Some of the criteria, clarity and impact, clearly relate to the excellence of the consulting project itself.  Other criteria (compelling written and oral presentation) reflect the practicalities of running a competition of this kind.  The remaining criterion, originality, bridges both categories.  An excellent consulting solution does not necessarily need to be original, but an innovative solution demonstrates an additional dimension of excellence.  Using originality as a criterion also makes it easier to differentiate between projects submitted for an award.

The MCA Consulting Excellence award criteria appear to favour projects where the consultants have been heavily involved in both design and implementation of a change.  Of course, assignments which do not involve both of these components could also demonstrate excellence.

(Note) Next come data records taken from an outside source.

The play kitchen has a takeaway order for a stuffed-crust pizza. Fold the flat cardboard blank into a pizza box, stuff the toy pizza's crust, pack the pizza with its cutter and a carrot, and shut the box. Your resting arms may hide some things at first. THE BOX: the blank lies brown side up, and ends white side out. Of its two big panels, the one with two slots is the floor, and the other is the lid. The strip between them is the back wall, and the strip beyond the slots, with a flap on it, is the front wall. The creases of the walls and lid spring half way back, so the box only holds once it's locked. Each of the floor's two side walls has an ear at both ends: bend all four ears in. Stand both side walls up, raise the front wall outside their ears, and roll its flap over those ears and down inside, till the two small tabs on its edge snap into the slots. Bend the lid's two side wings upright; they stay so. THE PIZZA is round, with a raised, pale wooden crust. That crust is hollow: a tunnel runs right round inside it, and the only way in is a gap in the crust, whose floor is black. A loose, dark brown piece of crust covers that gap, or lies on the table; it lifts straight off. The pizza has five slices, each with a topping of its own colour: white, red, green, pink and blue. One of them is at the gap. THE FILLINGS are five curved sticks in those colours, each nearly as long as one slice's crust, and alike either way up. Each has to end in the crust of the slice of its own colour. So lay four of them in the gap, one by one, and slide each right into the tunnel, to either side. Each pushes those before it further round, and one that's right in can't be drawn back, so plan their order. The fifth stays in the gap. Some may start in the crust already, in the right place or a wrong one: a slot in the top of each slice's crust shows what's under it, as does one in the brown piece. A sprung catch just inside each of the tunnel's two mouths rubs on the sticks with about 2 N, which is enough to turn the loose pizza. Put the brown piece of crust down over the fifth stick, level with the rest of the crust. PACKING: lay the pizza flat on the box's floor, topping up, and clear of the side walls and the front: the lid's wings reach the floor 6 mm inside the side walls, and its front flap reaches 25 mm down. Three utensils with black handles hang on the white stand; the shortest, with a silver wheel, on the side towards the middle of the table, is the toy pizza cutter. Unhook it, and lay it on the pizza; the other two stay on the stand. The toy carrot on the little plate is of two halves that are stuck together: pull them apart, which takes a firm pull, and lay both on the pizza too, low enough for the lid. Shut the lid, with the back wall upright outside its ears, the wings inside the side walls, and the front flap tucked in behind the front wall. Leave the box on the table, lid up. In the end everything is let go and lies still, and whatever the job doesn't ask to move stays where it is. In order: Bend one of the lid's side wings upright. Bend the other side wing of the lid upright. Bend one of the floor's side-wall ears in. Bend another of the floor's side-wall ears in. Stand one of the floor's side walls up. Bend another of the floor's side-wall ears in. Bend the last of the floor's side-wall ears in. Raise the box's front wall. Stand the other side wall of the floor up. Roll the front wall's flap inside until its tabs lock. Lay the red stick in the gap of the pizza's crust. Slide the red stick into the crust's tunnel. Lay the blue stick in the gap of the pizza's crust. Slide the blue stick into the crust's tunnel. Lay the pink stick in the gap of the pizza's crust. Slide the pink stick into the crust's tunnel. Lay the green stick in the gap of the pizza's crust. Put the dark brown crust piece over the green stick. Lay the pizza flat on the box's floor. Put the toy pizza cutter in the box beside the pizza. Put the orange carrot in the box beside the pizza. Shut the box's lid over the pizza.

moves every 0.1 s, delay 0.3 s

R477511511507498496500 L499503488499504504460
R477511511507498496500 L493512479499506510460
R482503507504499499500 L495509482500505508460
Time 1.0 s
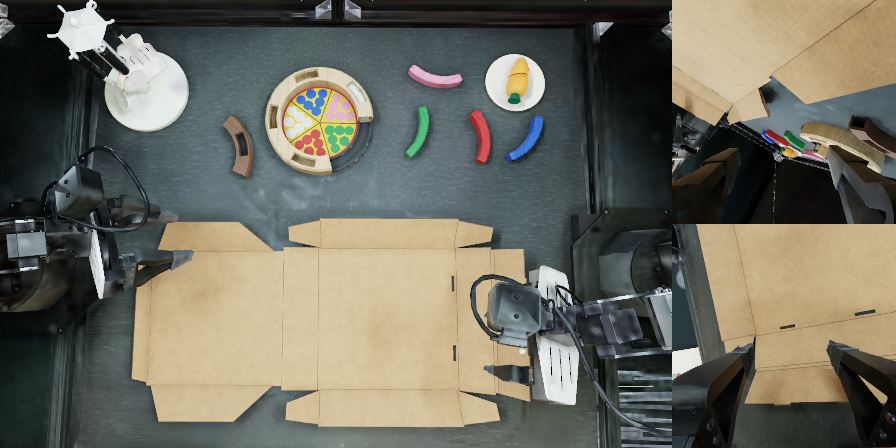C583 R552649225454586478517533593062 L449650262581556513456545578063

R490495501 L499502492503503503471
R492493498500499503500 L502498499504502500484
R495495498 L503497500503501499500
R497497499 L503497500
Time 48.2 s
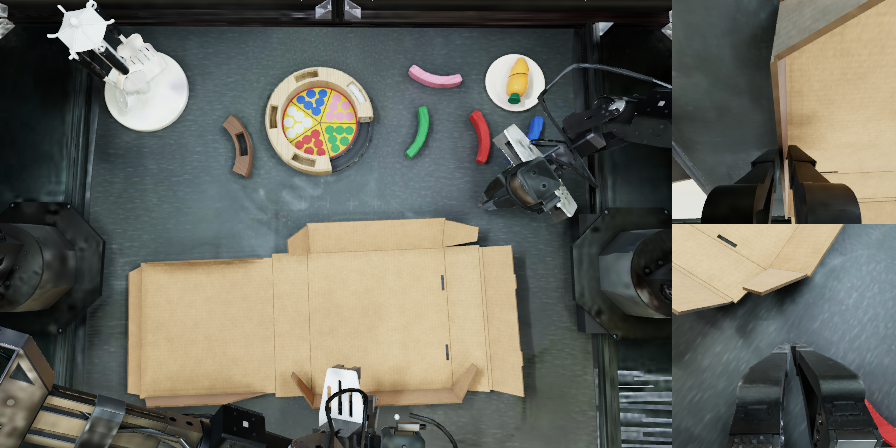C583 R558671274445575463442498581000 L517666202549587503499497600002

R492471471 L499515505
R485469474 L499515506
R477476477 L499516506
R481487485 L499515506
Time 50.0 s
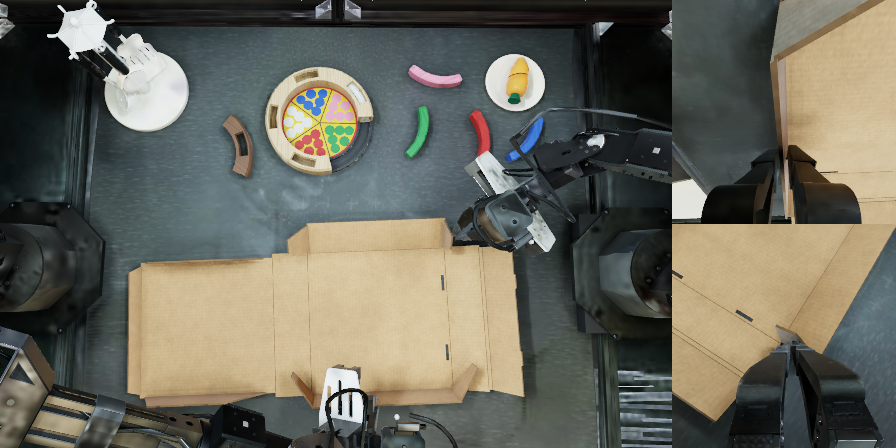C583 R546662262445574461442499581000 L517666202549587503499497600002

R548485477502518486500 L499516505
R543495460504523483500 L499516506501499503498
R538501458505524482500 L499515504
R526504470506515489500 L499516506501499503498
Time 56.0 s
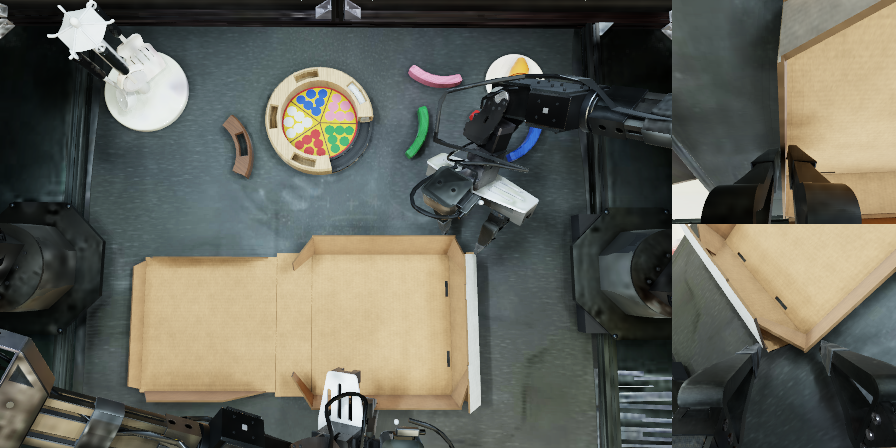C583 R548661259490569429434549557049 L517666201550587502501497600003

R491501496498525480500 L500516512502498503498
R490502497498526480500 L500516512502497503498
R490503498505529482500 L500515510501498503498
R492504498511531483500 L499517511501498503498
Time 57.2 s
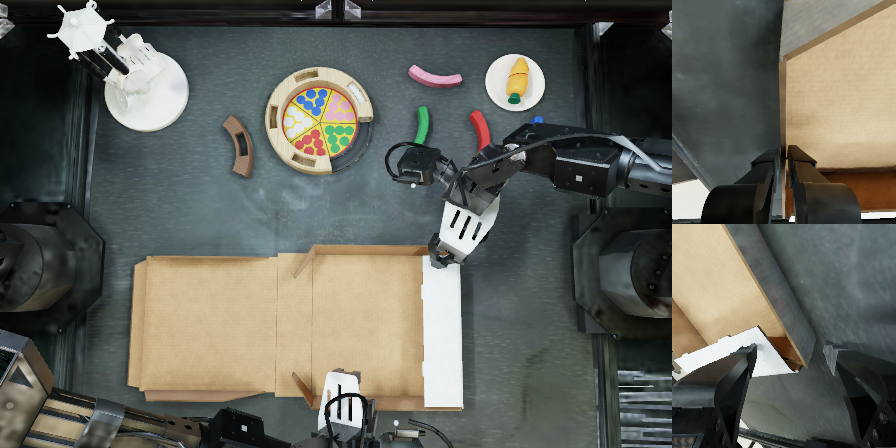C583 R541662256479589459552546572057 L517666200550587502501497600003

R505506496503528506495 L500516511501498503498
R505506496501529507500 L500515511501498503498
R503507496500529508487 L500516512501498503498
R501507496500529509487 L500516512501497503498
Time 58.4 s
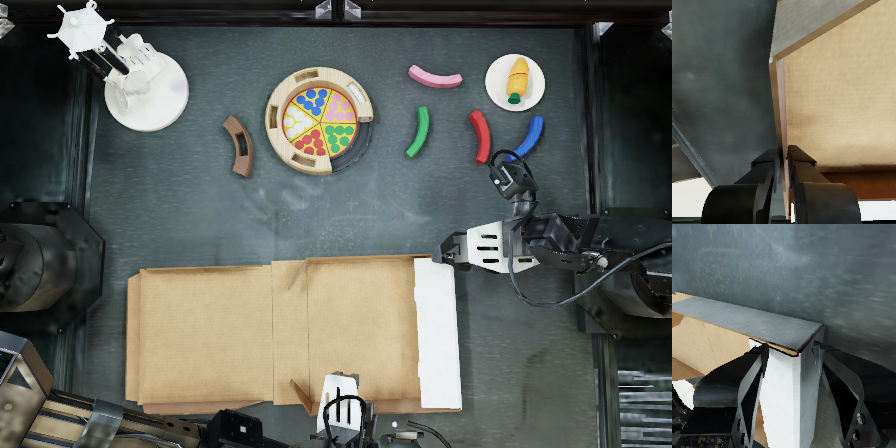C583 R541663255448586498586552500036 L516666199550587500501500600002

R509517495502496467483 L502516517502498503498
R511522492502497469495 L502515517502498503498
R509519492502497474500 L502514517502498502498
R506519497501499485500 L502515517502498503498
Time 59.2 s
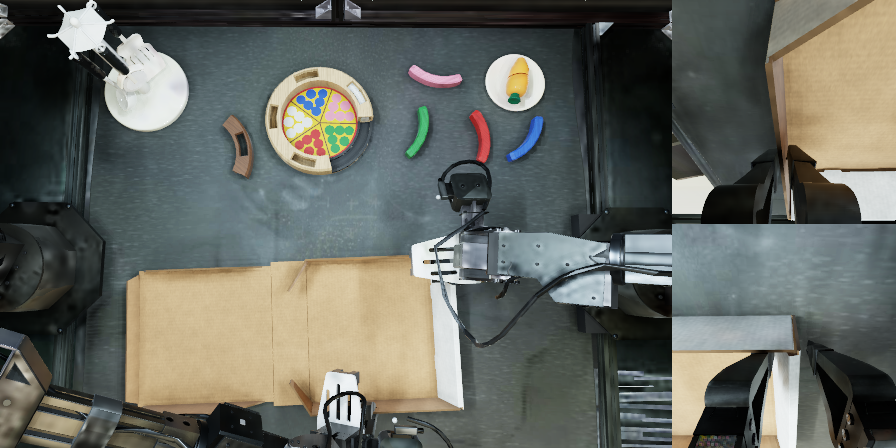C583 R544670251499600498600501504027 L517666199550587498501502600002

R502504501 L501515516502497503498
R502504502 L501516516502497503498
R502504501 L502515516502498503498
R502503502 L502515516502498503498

Consulting projects can demonstrate excellence at different levels

Consultants can look to related disciplines for approaches to defining excellence.  A framework for defining project success developed by project management specialists suggests that a consultancy assignment could demonstrate excellence at five different levels:

  1. Process excellence: the various processes making up the assignment are expertly carried out, e.g. carrying out an employee satisfaction survey, analysing the survey data;
  2. Project management excellence: the assignment is delivered on time, on budget and as specified in the proposal;
  3. Deliverable excellence: the outcome of the assignment meets client expectations, and target groups are satisfied with it; this could be the delivery of strategy recommendations or the design and implementation of a new business process;
  4. Business excellence: the assignment brings demonstrable and sustainable business benefits; a proposed strategy, when adopted, does indeed lead to increased market share and profits, the new business process yields cost savings and improved customer service;
  5. Strategic excellence: the assignment brings strategic benefits; a strategy brings lasting competitive advantage, a digital transformation project opens up a whole new field of business.

In practice a consulting assignment might demonstrate excellence at some levels but not others.  For example, a project might overrun its schedule, and some of its component processes might not be perfectly executed, but it could still produce excellent deliverables and have excellent results at the strategic level.

Consultant and client both contribute to consulting excellence

Consulting projects are created jointly with the client.  At the very least the client commissions the project and agrees the project definition.  If the project includes implementation, the client organisation is intimately involved.  Consultant and client co-operate to achieve excellence.